Sevilla…Tenía que ser Sevilla quien se vistiese de gala y ofrecer al visitante su mejor imagen.

 

Sevilla…Tenía que ser la ciudad de la Giralda quien hiciese llegar al visitante el más puro y oloro­so aroma de su incipiente y casi recién estrenada primavera, cuando el 20 de abril de 1992 los Re­yes de España inauguraran la Exposición Universal que habría de c1ausurarse en octubre de aquel año.

 

Coincidiendo con tan magno evento, la Fundación Sevillana de Electricidad y la Real Maestranza de Caballería de Sevilla, convocan, bajo la Presidencia de Honor de S.A.R. El Conde de Barcelo­na, un Concurso Internacional de Composición de Música para la Fiesta de los Toros, que es todo un éxito y al que se presentan más de un centenar de obras procedentes de España, Portugal, otros países europeos y de Ibero América.

 

Sería un músico nacido en Orgaz (Toledo), Aurelio Fernández Cabrera, quien se alzase con el Primer Premio de tan interesante Concurso, al que presenta un pasodoble con el título de «Primavera  Sevillana». Esa primavera que él, en su juventud, y durante su estancia en Sevilla al cursar estudios en el Conservatorio Superior de la capital hispalense, vivió intensamente.

 

Una primavera plena de luz, olor y color, muy distinta a la de su querido y siempre recordado pueblo natal de Orgaz.

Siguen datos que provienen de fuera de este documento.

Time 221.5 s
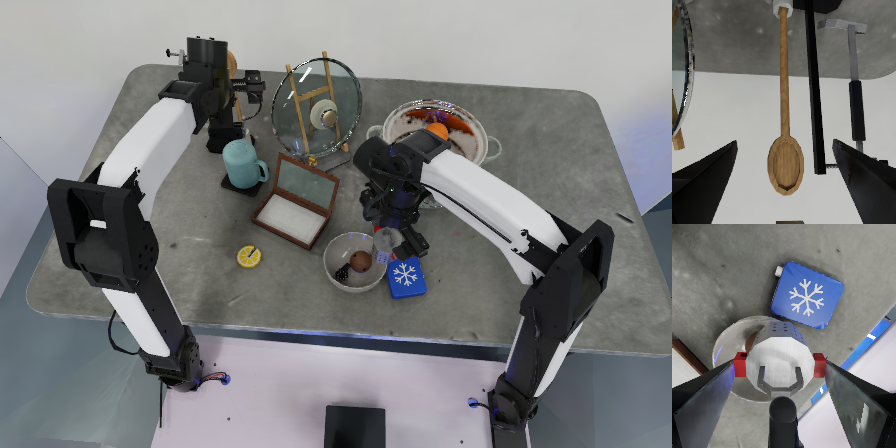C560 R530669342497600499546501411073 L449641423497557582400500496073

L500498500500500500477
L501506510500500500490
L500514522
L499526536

Y es que Sevilla, llegada su primavera, desprende un color y un olor es­pecial, los mismos que dejan escapar los alegres y toreros compases de su pasodoble.

 

Una primavera Sevillana, antesala de su famosa feria abrileña, recogida en una partitura plena de gracia, salero y auras de Andalucía. Tanta torería atesora, que no exagero, si digo que, al es­cucharla, uno se embriaga con arreboles de esos atardeceres toreros de la Real Maestranza.

 

Pienso que cuando Aurelio Fernández Cabrera llevó su «Primavera Sevillana» al pentagra­ma, tal vez le vinieron a la memoria aquellos amaneceres primaverales sevillanos vividos en su juventud en la ciudad de la Giralda; amaneceres cargados con el intenso olor del azahar, gene­rosamente desprendido por el sahumerio de sus naranjos y limoneros en flor, en tanto que em­briagado y ebrio con el perfume de rosas, jazmines, nardos, clavellinas, miralindos, alhelíes, narcisos, nomeolvides y siemprevivas, llegado de parques y jardines, séntose ante el papel pautado y principió su obra musical en forma de pasodoble.

 

Presumo que, a medida que avanzaba en la composición de su partitura, debieron acudir a su memoria aquellos paseíllos que él, tiempo atrás, presenciara en la Maestranza, cuando el reloj de tan bella y bien encalada plaza marcaba la taurina y lorquiana hora de las cinco de la tarde; cuando el refulgente sol abrileño de Sevilla se hace dueño y señor del azul e inmaculado cielo sevillano.

 

Muchos momentos felices de torería debió recordar el músico toledano a la hora de inspirar­se. Acaso, ¿recordó la vibrante faena que Diego Puerta realizó al miureño «Escobero»?; o, tal vez, ¿recordó la salida a hombros por la Puerta del Príncipe del mítico Curro Romero, aún sin cortar orejas, tras su memorable faena a un Benítez Cubero?; o, acaso, ¿le vino a la memoria la tarde de 1981, cuando Manolo Vázquez abría la Puerta del Príncipe, tras dejar a los aficio­nados sevillanos con el regusto de una insuperable faena?

 

Sí, seguro estoy, que tan sólo así pudo Aurelio Fernández Cabrera imaginar su onírica fantasía musical, que más tarde llevaría al pentagrama con hechuras de pasodoble torero. Yo cuando 10 escucho, y han sido muchas las veces, pienso en todo ello y hasta imagino al Giraldillo, grácil y airoso remate de su sultana madre la Giralda, empinándose sobre los tejadillos del coso maestrante para contemplar el paseíllo de las cuadrillas toreras a los sanes del pasodoble de «Primavera Sevillana».

 

Por último, decir que el segundo y tercer premio fueron otorgados a los pasodobles: «El arte de Cúchares», del alicantino Enrique Pastor Celdra, y «Maestranza Sevillana», de Pedro Morales Muñoz.